I'm clueless...please help!
Doesn't look bad wood frame-wise. I would still remove that window (obviously it is installed wrong) and check everything around and underneath it....especially behind the sheetrock on the interior side.
(Also: Where do those holes on the inside of the window sill go? The ones in your early pics?)
I would say to spray the dark areas on the wood framework with a bleach and water mix and clean it up, so it will kill any mold/ mildew. Let it all dry out.
If that window is in decent shape (Flanges are flat, those holes don't drain anywhere :huh: , and there are no other issues with it) - You may be able to just remove it and then re-install it - but this time you can do it properly.
Often, we like to install water and ice shield-flashing under the window and wrapped up the sides about 2-3 inches directly over the wood frame sill. That way if any water get's in and pools up....this time, it won't get to the framework.
A Must: Get a good thick bead of caulking under the flange.
Also, make sure that you put about 4" wide strips of the water and ice shield over the flange edges. Make sure that you overlap them appropriately (Like Roof Shigles overlap). If you are still not sure about how to re-install the window or you replace it with a new window....
You can check a major "window brand" website for step-by-step installation instructions.
All in all, it's not a difficult repair. Again - Just be sure about the condition of that existing window. Otherwise, for a new window: take your rough opening measurements to a store and order a new window. If you do this, make sure that you order it as a "New Construction" window. Do not order it as a 'replacement' window....or you will get one without the flanges that keep it water and weather tight.
Thanks for the info.
The holes are the weep holes (slots). I think that is what you are referring to.
I'm not sure how to determine if the window is fine.
The flanges seem straight. Two of the corners of the flanges are snapped (from the nails during install), but I think I could hang it again without issue.
Think I need a new one?
If you are planning on staying in your house:
I would go ahead and check the cost of purchasing a new window.
If you want to stay on a budget, then try and use the one you have.
My concern would be the overall condition of the window and it's age. Also, if the flanges are warped or get damaged when the window is removed - that would cause the window to seat over the exterior sheathing improperly. And that would cause leaks.
Have you check the seal/gasket that is around the outside of the lower window section?
Most of the time they can be changed. (inexpensive)
It may be worn or damaged and allow water to leak past.
The picture that has the yellow ladder in it has the window partly open. The seal/gasket can be seen in this picture from the outside with the black/gray color near to top and bottom of the window. If you remove the lower section of the window, you should see the seal/gasket. It should go around the entire window.
From the looks of the overall installation I would still check out all the windows in your house.
Does the roof above this window have gutters?
Is the gutter properly collecting the rain water?
Is the gutter full of leaves?
You may have water spilling down from the gutter/roof and into the window. (?)
Window seems to be in good shape, in general.
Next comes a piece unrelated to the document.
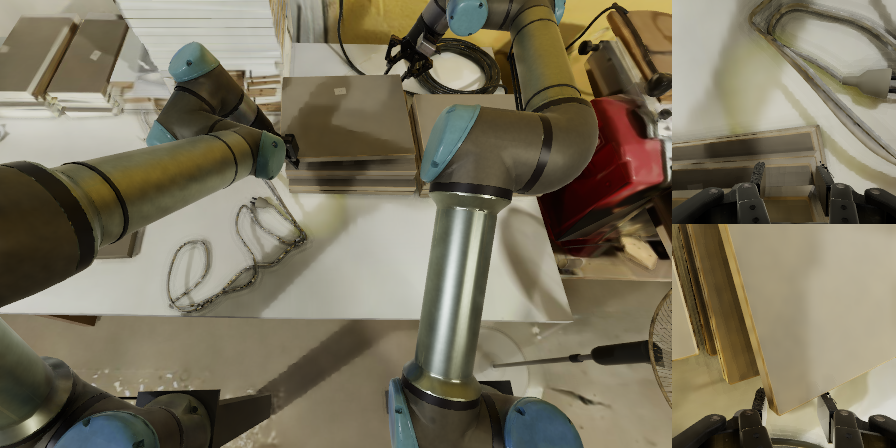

To test for leaks at the window, have some one spray a mist of water onto the closed window and have another person stand inside to see if there are any leaks. Spray just the window area and not where you have removed the wood claps/trim.
If not, then clean the channels, prime and paint the wood sill and keep an eye on it for any further indicates.
There should be some weep holes that allows any water to drain to the outside. I cannot see any in the pictures.
The window we are talking about is a sealed vinyl window, there is no wood sill, and there shouldn't be weep holes in it either (The sill is canted at an angle to allow water to run off).
By flashing your windows this way and installing backer rod and sealant as per most window mfgrs. specs it should solve the problems.